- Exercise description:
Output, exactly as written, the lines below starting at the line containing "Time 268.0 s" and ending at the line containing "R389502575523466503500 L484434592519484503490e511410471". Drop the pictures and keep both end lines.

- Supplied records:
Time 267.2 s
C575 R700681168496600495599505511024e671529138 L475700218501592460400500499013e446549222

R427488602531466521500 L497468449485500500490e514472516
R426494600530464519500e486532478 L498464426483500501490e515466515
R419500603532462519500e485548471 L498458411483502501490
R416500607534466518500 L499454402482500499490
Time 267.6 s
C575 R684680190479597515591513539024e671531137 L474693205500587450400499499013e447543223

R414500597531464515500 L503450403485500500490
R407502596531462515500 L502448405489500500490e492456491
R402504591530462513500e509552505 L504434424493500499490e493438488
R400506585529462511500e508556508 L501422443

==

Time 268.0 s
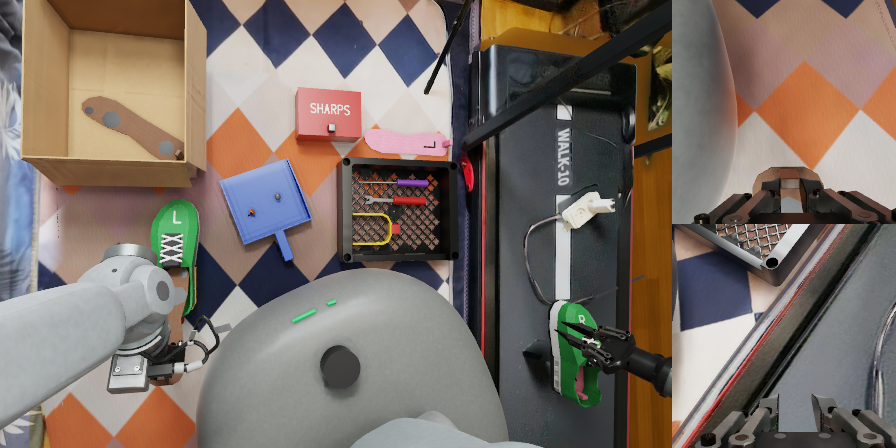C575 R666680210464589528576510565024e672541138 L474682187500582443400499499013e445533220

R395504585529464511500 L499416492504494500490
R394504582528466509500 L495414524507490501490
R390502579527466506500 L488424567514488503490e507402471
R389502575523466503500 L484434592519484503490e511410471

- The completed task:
Time 268.0 s
C575 R666680210464589528576510565024e672541138 L474682187500582443400499499013e445533220

R395504585529464511500 L499416492504494500490
R394504582528466509500 L495414524507490501490
R390502579527466506500 L488424567514488503490e507402471
R389502575523466503500 L484434592519484503490e511410471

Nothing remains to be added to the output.